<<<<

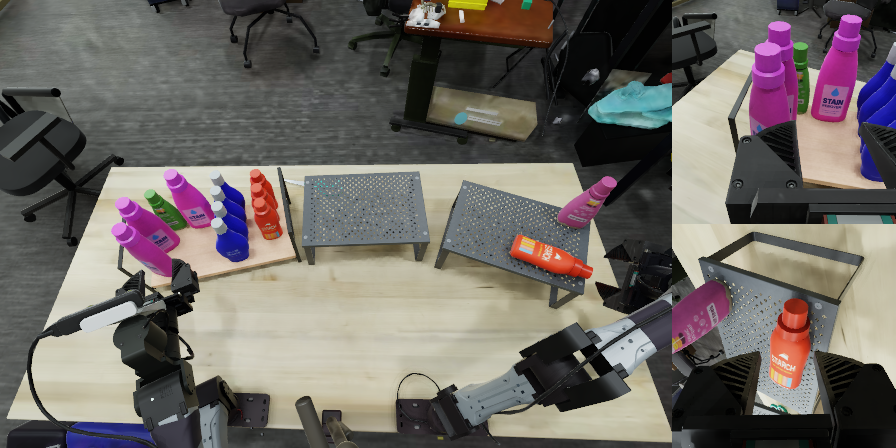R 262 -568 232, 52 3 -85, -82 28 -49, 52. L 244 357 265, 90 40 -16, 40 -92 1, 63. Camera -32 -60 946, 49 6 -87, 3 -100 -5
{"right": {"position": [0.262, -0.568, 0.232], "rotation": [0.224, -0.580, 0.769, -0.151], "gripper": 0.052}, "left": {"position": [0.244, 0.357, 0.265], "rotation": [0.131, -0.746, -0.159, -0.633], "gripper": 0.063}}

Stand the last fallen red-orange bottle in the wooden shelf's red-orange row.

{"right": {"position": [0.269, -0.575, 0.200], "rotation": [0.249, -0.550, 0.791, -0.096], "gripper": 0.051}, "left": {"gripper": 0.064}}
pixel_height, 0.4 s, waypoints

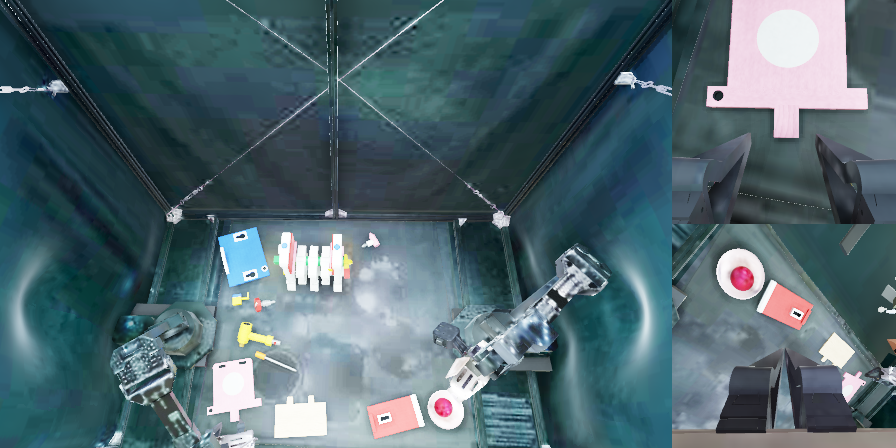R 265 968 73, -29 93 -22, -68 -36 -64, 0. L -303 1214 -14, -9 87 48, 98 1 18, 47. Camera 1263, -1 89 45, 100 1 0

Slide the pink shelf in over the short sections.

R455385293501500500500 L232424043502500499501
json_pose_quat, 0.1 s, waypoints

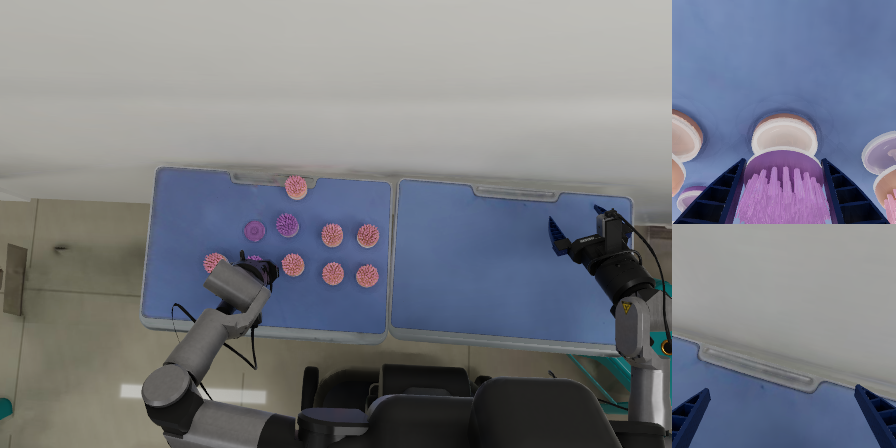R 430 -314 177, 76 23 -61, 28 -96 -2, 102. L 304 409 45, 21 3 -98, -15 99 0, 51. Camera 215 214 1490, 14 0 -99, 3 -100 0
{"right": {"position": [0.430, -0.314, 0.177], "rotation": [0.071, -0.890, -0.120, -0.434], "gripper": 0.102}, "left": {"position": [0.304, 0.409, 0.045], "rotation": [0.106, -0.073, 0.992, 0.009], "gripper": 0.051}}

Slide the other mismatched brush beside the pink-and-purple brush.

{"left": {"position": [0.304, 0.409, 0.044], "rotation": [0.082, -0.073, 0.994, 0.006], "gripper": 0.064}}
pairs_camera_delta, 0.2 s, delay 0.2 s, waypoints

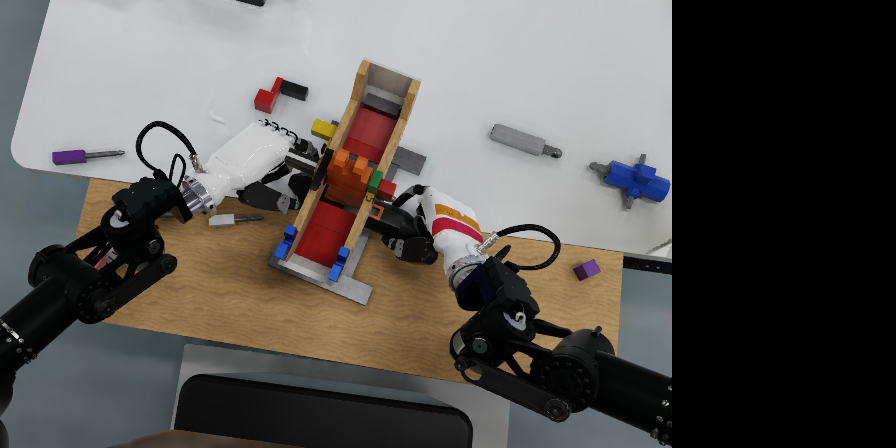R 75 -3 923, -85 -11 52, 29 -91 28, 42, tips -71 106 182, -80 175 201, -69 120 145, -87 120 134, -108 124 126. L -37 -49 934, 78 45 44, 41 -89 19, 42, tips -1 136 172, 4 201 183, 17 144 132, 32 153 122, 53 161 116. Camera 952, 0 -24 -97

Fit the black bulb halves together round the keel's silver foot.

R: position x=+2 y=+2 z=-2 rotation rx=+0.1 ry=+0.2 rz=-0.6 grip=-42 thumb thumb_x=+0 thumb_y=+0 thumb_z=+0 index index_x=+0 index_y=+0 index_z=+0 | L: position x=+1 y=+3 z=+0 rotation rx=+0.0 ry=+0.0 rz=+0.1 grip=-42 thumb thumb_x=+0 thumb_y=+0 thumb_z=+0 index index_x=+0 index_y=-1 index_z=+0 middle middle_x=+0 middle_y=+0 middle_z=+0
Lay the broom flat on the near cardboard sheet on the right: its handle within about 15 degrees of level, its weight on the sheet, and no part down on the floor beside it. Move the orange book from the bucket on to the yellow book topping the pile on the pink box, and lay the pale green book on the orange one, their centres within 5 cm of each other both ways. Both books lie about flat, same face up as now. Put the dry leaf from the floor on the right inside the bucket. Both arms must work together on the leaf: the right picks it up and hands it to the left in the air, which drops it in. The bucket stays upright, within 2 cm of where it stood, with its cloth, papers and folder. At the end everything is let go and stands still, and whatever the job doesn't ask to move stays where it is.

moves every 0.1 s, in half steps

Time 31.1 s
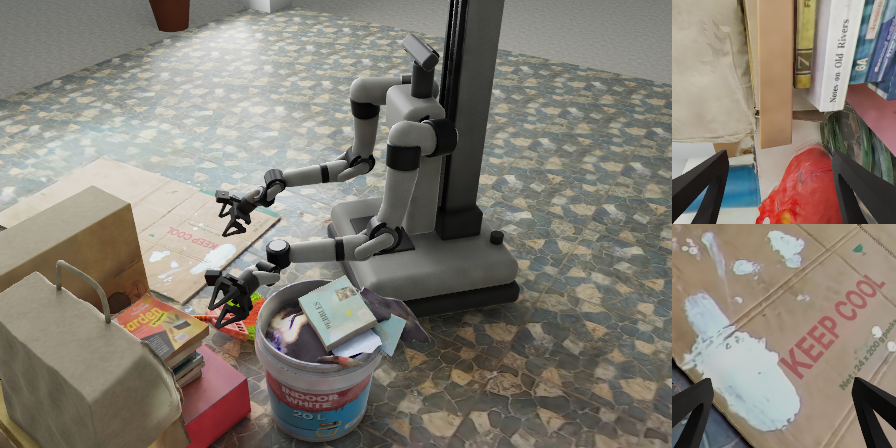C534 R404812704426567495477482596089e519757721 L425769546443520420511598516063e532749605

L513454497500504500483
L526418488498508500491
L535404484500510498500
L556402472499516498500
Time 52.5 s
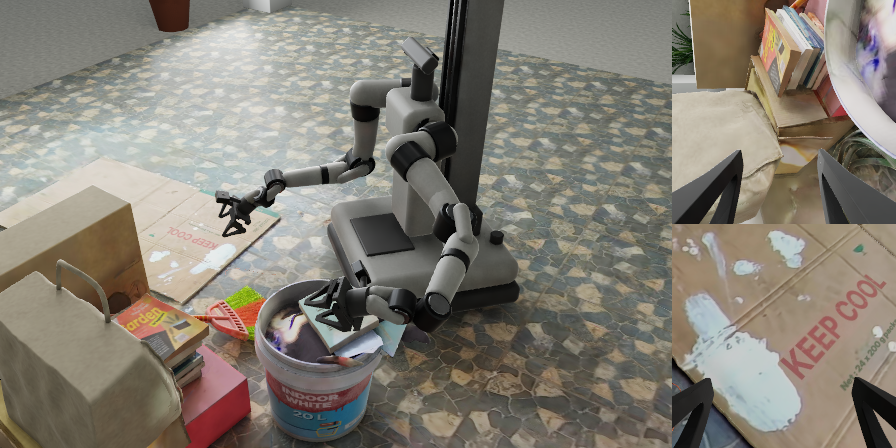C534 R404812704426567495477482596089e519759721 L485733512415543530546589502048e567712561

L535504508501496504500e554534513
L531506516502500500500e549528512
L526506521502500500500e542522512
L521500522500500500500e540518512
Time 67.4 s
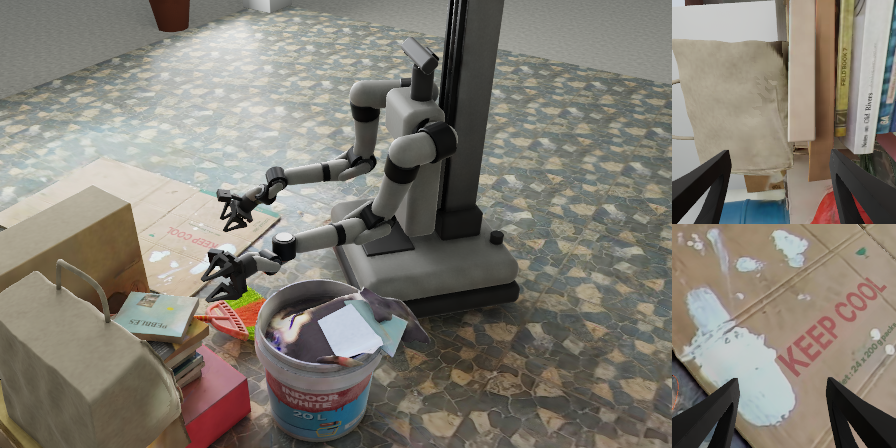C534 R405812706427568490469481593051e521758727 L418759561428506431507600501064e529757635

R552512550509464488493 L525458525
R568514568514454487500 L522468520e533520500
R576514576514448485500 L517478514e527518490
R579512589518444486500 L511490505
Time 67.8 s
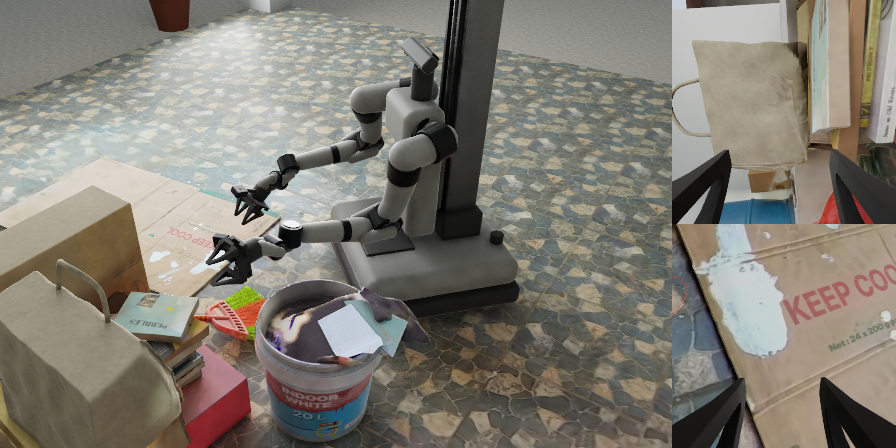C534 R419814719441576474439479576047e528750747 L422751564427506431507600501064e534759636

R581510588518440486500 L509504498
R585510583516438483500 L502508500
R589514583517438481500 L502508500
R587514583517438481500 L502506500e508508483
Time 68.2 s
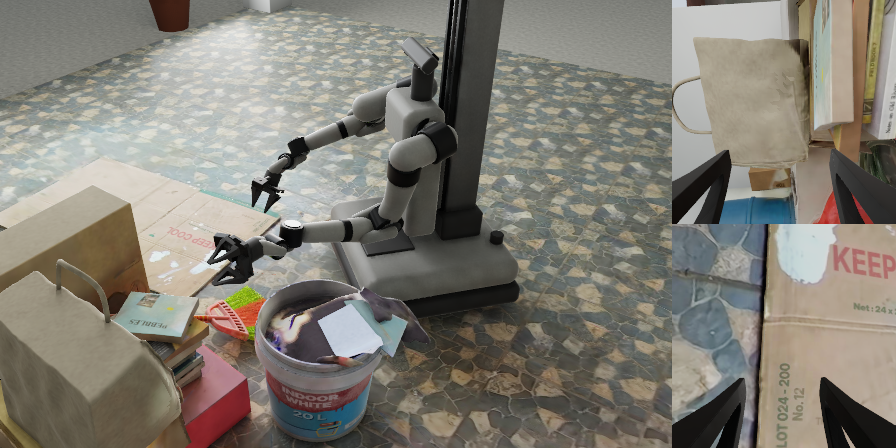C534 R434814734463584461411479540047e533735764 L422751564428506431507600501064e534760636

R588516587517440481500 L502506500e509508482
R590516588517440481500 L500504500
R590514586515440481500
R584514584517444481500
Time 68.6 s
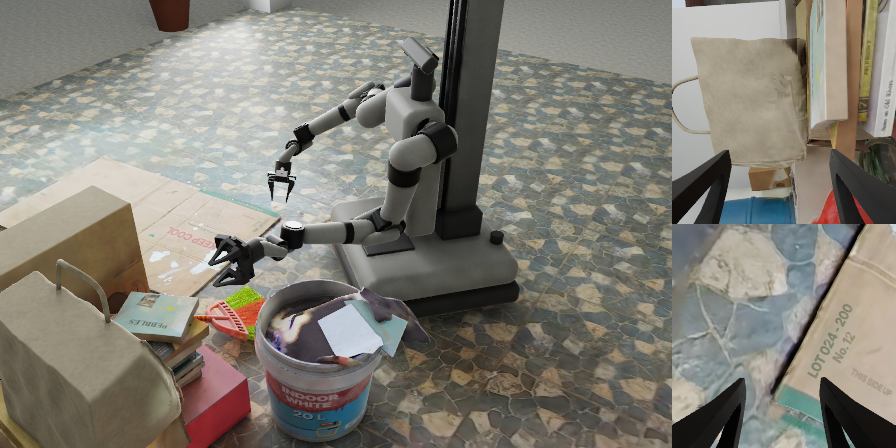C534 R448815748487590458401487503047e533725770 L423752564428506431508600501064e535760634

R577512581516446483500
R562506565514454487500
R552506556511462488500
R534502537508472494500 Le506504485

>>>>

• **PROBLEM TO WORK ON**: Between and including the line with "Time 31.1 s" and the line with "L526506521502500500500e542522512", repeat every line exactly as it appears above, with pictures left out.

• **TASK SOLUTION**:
Time 31.1 s
C534 R404812704426567495477482596089e519757721 L425769546443520420511598516063e532749605

L513454497500504500483
L526418488498508500491
L535404484500510498500
L556402472499516498500
Time 52.5 s
C534 R404812704426567495477482596089e519759721 L485733512415543530546589502048e567712561

L535504508501496504500e554534513
L531506516502500500500e549528512
L526506521502500500500e542522512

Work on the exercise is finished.